Monday, January 25, 2010

30 Days of Touch -- Red Pen

I've been using a red pen a lot today -- my editing pen. I use it to make notes on other people's writing and to fix my own.

My writing has a lot more red marks than their's.

While I was using it, I remembered how, a few years ago, when I was writing Holy Silence: The Gift of Quaker Spirituality and I sent it to my former college professor and mentor T. Canby Jones. Though he called me and told me how much he liked it (which meant a lot), I remember getting the marked up manuscript back and feeling just like I did when I was a student of his at Wilmington College.

And I also thought of all the green ink that my fave editor Lil Copan has bled over the three books of mine that she's worked on. And that was after I had red-penned them numerous times!! I lived for the occasional "Good" or "Great" -- instead of the "I know you're a preacher, but quit!" comment. Even though she was right.

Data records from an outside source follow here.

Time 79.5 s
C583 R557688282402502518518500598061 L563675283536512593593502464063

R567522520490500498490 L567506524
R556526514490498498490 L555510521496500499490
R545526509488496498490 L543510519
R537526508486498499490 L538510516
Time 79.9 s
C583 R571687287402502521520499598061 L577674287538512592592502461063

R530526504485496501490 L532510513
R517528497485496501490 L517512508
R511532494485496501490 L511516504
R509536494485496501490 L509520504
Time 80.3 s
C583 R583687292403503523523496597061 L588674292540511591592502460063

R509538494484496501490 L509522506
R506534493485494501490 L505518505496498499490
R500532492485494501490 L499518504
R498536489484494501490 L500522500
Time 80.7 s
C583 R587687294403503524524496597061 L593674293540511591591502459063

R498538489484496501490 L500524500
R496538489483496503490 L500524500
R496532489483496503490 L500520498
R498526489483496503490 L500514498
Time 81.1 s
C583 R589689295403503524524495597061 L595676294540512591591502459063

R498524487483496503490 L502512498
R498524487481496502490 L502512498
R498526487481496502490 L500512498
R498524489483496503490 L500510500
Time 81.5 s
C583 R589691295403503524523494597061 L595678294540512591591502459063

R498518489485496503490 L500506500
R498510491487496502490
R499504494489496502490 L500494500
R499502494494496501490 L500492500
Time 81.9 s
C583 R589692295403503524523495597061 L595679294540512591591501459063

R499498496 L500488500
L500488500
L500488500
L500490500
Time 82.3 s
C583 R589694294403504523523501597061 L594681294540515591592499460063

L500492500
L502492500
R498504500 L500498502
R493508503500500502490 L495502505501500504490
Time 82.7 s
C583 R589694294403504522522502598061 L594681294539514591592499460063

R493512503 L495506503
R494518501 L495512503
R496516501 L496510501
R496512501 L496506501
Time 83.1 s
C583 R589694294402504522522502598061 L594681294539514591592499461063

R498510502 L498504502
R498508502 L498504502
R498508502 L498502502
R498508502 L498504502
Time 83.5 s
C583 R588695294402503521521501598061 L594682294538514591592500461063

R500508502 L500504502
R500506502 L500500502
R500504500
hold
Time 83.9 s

Ah, the editor's touch. Red ink, green ink, blue ink, yellow highlighter, Microsoft Word "track changes" and more. Hard to take, sometimes. But all with intent of making my writing clearer, stronger, better. And, for the most part, it did. And, I have learned to be a bit more brutal with myself while editing -- to kill my favorite phrases and most impressive words. If I am that enamored of them -- the words -- then I have probably stopped writing to express and have started just showing off, literary-ily speaking.

So what's the point of this little meditation? Well, I hate writing that always gives "the moral to the story." And I fear I do that too much. So, with editing pen in hand, I have crossed that part out. The moral is ... for you to figure out what the moral of touching the red pen is.